Calories(Per Serving): 247 Kcal


  • 1/2 cup hoisin sauce
  • 1/4 cup reduced-sodium soy sauce
  • 2 tablespoons rice vinegar
  • 2 teaspoons sesame oil
  • 1 tablespoon extra-virgin olive oil
  • 2 pounds ground chicken breast
  • 1 small bunch green onions
  • 1 tablespoon freshly grated ginger
  • 2 cloves garlic
  • 8 ounces baby Bella cremini mushrooms
  • 1 1/2 cup grated carrots
  • 1/2 teaspoon red pepper flakes
  • 2 cans water chestnuts
  • 2 heads butter lettuce


  1. Lightly coat a larger slow cooker with nonstick spray. In a small bowl, stir together the hoisin, soy sauce, rice vinegar, and sesame oil. Set aside.

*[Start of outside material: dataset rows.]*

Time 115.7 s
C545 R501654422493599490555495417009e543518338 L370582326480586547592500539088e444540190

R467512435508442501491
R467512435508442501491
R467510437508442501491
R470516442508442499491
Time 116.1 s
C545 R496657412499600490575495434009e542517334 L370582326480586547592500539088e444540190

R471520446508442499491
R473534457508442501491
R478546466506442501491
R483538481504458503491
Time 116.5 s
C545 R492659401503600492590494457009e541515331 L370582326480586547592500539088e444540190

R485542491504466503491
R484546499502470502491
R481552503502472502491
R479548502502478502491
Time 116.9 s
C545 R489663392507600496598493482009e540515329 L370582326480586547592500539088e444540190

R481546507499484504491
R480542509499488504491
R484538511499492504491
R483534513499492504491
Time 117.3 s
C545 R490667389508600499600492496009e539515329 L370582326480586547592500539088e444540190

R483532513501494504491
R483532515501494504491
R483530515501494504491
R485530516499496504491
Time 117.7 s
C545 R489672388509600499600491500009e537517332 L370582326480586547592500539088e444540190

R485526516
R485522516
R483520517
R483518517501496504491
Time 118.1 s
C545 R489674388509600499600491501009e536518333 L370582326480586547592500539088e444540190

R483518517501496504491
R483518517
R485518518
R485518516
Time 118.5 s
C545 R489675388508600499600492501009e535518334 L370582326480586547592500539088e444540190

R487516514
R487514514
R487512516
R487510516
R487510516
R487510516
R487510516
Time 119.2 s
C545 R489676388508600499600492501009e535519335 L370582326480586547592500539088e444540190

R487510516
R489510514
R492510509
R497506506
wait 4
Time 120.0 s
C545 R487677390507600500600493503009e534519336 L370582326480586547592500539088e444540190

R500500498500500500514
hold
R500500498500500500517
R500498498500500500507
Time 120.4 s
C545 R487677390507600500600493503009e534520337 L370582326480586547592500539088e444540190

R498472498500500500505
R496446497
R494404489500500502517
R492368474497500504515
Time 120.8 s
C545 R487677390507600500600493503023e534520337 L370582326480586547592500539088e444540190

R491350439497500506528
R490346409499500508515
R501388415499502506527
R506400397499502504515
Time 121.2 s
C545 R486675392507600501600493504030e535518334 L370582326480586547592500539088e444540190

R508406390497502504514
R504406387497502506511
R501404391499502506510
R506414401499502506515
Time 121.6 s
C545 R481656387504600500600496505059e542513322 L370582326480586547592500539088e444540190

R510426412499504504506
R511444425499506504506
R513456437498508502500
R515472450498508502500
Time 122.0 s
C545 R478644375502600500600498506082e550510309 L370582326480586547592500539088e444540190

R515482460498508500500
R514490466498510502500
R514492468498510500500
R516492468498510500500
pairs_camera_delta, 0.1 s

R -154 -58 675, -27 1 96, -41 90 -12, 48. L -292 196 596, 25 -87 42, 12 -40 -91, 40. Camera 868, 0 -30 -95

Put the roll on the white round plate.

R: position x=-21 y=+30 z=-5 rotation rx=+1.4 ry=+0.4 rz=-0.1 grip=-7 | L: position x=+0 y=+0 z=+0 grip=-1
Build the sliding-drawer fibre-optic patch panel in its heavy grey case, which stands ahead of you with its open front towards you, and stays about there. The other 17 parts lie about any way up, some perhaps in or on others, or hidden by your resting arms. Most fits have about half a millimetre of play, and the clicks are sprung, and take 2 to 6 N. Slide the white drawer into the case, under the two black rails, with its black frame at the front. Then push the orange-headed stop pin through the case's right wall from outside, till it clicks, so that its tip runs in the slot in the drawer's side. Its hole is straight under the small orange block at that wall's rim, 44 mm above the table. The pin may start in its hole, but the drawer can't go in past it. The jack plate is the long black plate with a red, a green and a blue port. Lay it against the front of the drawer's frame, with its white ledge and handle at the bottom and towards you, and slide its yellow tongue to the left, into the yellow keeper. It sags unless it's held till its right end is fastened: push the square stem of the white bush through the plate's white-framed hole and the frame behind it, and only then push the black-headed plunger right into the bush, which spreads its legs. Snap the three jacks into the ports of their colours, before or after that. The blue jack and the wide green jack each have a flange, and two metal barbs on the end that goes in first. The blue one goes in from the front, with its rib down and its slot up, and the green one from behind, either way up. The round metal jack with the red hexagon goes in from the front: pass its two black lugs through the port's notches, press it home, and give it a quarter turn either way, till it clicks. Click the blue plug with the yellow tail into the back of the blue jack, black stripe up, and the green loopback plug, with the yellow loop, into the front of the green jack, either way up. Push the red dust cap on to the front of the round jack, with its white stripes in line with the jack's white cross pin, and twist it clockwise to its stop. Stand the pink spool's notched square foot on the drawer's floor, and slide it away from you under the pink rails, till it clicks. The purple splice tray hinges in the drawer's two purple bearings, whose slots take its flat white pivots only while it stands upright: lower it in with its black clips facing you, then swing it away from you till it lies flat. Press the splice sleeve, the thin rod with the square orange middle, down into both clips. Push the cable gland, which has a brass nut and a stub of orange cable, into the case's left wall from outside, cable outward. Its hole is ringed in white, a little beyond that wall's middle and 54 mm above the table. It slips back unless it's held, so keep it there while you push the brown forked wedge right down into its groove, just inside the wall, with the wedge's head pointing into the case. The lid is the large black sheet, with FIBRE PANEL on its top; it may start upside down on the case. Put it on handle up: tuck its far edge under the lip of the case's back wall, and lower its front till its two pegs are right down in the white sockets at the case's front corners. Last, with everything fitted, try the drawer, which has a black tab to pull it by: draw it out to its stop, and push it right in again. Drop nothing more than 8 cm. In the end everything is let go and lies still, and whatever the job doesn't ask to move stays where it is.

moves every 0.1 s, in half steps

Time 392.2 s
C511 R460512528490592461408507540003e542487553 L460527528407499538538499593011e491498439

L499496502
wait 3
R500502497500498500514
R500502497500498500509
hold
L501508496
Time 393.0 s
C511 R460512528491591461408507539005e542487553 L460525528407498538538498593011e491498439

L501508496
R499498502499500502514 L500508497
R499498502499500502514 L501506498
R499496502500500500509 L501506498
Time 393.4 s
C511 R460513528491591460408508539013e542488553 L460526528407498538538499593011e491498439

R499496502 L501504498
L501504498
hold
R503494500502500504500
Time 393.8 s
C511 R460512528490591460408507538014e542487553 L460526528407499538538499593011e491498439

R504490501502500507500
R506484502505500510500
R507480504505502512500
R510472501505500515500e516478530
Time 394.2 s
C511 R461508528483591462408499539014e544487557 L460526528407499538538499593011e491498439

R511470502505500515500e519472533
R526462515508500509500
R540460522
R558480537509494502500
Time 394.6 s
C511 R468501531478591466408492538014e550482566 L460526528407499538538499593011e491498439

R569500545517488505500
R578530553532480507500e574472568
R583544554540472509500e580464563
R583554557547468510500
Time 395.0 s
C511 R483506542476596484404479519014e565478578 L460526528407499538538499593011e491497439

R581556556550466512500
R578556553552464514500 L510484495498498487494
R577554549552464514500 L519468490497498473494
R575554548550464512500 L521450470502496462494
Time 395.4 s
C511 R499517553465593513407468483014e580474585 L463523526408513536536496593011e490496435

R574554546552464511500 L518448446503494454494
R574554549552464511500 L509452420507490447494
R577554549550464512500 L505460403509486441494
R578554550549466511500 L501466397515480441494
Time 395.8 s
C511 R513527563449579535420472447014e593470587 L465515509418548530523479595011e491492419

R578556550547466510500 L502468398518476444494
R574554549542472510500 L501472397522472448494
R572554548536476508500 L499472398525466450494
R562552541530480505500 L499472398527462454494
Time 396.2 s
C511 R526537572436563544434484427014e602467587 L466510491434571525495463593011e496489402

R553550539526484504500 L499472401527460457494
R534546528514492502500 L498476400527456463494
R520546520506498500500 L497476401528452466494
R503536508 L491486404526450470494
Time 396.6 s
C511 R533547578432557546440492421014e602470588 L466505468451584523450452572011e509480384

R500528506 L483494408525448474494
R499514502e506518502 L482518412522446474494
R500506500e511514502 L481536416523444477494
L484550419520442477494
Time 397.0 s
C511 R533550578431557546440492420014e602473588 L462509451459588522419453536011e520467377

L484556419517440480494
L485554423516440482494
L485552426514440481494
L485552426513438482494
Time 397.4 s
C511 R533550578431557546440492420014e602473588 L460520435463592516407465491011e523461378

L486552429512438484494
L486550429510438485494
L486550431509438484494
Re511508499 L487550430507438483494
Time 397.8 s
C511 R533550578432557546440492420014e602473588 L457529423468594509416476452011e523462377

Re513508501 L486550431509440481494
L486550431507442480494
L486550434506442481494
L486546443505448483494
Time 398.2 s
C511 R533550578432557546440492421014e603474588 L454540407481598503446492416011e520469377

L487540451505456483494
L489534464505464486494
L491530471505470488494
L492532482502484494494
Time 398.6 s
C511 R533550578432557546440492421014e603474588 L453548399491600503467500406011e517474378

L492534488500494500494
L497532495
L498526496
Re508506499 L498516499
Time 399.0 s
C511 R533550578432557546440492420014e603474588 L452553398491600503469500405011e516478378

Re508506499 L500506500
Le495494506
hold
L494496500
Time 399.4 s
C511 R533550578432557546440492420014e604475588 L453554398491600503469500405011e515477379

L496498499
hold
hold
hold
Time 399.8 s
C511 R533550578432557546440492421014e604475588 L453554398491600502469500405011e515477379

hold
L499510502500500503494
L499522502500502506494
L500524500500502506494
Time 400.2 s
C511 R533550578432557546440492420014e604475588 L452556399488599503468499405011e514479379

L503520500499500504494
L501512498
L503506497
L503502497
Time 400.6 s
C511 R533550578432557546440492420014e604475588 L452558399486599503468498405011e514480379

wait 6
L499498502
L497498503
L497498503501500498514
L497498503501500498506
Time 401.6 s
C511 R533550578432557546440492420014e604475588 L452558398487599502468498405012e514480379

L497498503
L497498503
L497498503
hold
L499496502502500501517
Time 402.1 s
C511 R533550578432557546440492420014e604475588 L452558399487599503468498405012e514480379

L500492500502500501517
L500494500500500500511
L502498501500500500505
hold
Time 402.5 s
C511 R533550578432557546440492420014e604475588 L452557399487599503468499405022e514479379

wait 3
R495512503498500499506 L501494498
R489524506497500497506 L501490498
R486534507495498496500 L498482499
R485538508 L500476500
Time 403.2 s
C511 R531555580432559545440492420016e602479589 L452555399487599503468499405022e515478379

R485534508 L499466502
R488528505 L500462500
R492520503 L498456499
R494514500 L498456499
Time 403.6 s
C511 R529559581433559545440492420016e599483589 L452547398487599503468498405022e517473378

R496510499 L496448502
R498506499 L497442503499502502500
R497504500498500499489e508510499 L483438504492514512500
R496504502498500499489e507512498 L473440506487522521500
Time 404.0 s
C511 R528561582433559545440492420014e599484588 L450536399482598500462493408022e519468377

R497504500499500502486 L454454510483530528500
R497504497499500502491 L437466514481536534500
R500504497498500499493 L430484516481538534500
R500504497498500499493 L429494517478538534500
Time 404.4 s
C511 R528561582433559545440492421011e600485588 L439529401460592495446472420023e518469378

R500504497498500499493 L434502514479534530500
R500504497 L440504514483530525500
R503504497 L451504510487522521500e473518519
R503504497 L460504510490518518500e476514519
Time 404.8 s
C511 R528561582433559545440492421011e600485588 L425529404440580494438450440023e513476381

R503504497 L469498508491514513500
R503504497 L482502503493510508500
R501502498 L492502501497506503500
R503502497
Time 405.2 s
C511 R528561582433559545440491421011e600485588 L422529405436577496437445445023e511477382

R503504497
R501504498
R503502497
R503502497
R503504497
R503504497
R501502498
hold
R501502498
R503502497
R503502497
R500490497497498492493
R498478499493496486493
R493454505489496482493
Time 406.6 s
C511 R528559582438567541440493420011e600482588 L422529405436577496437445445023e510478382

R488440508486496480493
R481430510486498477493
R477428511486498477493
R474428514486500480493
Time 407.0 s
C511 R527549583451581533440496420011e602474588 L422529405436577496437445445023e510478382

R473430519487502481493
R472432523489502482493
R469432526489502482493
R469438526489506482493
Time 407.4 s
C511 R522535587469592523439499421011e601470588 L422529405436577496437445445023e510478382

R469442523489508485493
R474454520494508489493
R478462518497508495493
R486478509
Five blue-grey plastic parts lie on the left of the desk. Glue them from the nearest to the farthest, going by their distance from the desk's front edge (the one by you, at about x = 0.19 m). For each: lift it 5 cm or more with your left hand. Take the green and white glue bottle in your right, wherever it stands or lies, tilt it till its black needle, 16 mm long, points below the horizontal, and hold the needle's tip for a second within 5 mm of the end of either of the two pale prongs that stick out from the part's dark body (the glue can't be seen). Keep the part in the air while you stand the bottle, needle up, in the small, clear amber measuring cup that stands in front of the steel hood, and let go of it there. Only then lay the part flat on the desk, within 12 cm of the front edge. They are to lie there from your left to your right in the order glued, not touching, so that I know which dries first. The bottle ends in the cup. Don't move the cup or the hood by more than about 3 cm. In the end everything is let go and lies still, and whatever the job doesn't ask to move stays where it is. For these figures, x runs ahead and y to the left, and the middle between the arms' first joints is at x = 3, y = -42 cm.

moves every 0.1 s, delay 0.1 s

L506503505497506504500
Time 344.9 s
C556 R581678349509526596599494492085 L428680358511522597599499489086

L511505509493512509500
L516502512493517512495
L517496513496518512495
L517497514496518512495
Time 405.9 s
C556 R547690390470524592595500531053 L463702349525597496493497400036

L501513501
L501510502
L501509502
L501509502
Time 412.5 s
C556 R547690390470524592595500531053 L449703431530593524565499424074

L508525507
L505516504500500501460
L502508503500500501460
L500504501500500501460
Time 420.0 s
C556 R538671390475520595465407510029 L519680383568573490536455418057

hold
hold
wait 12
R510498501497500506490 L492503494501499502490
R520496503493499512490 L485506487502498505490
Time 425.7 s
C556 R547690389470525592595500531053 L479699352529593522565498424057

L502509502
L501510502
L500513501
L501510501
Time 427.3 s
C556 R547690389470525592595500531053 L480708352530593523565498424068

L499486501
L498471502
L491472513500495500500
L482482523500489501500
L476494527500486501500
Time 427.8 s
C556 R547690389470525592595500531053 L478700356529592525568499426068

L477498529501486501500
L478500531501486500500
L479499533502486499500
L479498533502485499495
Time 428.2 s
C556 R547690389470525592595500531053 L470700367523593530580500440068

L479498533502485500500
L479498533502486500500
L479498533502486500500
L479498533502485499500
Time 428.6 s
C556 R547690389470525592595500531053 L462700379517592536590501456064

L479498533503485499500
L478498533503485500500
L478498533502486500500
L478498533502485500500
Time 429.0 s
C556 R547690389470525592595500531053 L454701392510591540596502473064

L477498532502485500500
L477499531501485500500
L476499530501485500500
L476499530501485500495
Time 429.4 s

  2. Heat the olive oil in a large skillet. Add the chicken and brown the meat, breaking it into small pieces. Continue cooking until no longer pink, about 4 to 6 minutes.
  3. Stir in the green onions, ginger, and garlic. Cook 30 additional seconds.
  4. Transfer the meat mixture to the slow cooker. Stir in the chopped mushrooms, carrots, red pepper flakes, and sauce. Cover and cook for few minutes until the mixture is thickened and the chicken is ultra tender. (Do not be tempted to cook on HIGH, as the chicken will become tough.)
  5. Stir in the water chestnuts and green parts of the green onions.
  6. To serve, separate the butter lettuce leaves and fill with the chicken mixture. Enjoy hot!